We’re used to learning from the wisdom of age and experience. When children grieve we discover there are things to learn and lessons to be reminded of from the wisdom of innocence. For the sake of the young let’s remember
- they are not empty human-like containers who are here but devoid of feelings until they reach the magic age of majority at 18. Our failure to recognize this means we may be insensitive to the ways their life has been disrupted.
- not displaying emotion doesn’t mean a child isn’t feeling something. Are we modeling a variety of ways to express feelings? Are we respectful of their need to be with us, and to have time alone? We may fail to acknowledge the hole left in their lives if we assume that silence means there is no hole.

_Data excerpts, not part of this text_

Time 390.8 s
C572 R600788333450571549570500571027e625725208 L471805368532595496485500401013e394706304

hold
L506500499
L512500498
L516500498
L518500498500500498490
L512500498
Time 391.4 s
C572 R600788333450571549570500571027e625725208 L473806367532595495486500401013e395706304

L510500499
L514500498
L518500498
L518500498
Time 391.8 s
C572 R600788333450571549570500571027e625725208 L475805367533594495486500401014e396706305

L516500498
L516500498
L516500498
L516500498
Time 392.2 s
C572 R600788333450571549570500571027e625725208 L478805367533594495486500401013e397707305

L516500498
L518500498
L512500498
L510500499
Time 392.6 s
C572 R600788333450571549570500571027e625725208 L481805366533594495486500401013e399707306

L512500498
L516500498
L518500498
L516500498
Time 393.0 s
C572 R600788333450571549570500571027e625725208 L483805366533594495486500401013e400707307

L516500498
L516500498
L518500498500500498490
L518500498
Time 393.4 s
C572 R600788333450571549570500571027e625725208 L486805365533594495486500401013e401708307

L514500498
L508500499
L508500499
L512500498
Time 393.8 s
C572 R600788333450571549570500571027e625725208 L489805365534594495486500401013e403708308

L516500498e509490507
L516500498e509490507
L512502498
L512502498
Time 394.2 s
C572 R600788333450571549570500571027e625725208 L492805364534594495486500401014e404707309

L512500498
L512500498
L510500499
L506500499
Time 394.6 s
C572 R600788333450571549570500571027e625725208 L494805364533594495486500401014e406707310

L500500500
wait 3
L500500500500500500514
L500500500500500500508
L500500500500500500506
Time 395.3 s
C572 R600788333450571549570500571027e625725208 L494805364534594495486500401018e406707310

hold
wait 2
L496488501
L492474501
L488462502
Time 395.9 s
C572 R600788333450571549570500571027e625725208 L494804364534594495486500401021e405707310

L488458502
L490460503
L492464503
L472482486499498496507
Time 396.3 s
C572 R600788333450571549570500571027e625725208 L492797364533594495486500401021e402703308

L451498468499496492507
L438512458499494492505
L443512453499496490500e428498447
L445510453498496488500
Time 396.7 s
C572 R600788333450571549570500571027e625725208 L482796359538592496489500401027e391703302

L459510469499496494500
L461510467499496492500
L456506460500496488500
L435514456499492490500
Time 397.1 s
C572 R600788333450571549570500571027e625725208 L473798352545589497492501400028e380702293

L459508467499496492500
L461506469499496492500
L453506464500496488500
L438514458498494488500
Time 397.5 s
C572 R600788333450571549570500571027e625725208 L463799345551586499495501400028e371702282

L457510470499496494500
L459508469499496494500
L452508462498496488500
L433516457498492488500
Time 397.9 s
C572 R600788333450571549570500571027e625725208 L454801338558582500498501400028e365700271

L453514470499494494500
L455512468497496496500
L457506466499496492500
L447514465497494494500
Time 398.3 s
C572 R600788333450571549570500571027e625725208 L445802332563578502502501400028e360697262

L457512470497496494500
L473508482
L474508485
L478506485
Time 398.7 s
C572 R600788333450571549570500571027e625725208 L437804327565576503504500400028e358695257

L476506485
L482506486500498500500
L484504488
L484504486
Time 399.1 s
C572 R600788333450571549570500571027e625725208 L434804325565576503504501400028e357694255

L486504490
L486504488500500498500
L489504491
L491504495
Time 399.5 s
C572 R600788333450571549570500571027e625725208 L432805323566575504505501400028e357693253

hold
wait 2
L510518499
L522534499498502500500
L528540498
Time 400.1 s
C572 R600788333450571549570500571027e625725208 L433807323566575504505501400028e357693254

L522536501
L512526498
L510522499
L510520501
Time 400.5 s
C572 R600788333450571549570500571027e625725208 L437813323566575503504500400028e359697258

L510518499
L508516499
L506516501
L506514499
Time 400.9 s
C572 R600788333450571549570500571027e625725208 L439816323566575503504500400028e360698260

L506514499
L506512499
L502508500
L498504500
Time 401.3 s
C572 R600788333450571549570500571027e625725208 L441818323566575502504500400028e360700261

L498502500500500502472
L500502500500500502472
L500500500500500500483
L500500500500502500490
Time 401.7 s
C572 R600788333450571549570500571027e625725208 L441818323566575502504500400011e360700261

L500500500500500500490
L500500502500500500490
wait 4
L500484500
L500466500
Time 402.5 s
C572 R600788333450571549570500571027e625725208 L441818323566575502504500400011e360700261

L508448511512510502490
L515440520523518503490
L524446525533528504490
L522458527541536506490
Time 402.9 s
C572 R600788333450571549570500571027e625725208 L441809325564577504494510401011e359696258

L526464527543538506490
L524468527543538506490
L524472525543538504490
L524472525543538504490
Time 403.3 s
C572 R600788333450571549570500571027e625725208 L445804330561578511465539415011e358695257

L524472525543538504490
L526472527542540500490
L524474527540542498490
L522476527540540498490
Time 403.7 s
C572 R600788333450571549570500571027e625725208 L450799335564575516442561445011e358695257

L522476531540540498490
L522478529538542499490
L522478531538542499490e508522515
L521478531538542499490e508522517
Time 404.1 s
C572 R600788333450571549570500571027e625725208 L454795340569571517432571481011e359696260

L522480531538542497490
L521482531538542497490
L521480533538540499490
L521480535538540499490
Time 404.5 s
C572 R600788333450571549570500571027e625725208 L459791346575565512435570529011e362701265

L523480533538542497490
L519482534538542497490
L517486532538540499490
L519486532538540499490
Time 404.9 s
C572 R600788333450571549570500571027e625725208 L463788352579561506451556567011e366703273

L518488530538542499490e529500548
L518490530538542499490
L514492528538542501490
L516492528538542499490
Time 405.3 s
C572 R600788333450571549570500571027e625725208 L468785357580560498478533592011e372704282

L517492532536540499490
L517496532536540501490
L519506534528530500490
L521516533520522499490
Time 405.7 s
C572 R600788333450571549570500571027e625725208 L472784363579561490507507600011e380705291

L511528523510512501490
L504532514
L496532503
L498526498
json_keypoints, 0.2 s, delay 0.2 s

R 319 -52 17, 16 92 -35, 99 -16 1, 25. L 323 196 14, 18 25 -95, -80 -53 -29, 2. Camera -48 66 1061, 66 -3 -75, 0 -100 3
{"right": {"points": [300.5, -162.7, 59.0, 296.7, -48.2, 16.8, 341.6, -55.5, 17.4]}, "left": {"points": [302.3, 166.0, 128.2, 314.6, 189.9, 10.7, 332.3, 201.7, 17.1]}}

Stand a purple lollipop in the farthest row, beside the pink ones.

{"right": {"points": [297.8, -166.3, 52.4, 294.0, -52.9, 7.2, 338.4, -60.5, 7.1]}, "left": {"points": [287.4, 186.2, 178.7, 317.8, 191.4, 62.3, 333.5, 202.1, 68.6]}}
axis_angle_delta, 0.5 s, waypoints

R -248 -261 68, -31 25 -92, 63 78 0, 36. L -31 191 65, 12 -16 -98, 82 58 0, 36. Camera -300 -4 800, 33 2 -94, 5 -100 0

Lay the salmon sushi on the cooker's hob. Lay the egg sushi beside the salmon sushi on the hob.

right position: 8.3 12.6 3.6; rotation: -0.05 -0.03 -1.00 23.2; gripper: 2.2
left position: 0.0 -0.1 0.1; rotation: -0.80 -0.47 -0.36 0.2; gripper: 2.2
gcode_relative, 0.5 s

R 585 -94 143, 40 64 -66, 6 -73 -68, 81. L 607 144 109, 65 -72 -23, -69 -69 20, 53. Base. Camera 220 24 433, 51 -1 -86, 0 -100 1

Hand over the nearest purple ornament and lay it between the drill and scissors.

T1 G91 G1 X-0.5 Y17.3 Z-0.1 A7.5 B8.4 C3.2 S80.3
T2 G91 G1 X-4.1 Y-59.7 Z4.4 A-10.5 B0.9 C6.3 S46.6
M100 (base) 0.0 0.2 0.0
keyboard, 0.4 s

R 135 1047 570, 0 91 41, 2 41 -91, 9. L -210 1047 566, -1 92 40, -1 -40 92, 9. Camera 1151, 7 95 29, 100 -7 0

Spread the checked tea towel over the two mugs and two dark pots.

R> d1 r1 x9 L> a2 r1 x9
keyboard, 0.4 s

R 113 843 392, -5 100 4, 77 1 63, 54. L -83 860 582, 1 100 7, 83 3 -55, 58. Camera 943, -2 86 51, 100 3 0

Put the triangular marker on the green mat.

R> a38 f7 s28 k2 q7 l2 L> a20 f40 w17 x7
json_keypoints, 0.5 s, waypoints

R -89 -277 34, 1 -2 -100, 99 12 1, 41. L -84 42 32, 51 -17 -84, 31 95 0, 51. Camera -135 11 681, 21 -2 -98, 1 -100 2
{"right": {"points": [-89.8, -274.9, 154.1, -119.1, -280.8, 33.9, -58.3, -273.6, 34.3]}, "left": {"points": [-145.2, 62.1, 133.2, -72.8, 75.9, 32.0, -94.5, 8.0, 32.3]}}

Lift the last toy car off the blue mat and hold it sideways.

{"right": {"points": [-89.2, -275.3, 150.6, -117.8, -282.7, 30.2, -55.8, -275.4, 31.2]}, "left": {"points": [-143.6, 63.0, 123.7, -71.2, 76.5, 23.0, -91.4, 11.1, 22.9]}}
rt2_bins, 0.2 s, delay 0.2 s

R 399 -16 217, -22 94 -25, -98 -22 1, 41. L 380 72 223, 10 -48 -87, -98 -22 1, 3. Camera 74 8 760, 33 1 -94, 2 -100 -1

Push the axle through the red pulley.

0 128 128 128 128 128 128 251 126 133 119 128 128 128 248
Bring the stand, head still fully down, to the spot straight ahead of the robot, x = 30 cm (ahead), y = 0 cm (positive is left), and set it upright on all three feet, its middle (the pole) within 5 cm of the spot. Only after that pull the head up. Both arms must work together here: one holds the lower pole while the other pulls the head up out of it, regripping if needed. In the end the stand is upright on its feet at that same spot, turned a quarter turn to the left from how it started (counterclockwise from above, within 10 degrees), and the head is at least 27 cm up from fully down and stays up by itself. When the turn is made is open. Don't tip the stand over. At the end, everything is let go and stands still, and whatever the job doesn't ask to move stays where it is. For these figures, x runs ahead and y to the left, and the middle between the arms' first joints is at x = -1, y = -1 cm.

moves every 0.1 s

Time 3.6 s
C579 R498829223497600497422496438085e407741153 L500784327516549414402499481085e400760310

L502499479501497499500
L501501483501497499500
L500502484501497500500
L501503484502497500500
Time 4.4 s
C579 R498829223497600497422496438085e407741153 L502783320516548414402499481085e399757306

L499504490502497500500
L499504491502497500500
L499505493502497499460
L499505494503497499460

- they are not adults in smaller bodies. They are not fully equipped to identify, feel, and express the complex range of emotions related to loss. We may explain away their emotion by referring to their displays of grief as adolescent drama. Defining their grief as overstated may allow us to hide our own discomfort with grief in understated ways. Will we risk being uncomfortable to be with them in these raw moments?
- they will accommodate us, at their own risk, if they believe we can’t handle shared grief. If the things they need to say, the questions they need to ask “make” us cry or shut down, they will take care of us by keeping their thoughts and their questions to themselves. We get to help them know it’s okay to cry, okay to be quiet, okay to step outside. We get to show them how to grieve, even as grief continues to be our teacher. It’s not our grieving that harms, but our determination to leave it the unnamed presence in our midst, and children to wrestle with it alone and in hiding.
“Sorrow makes us all children again – destroys all differences of intellect. The wisest know nothing.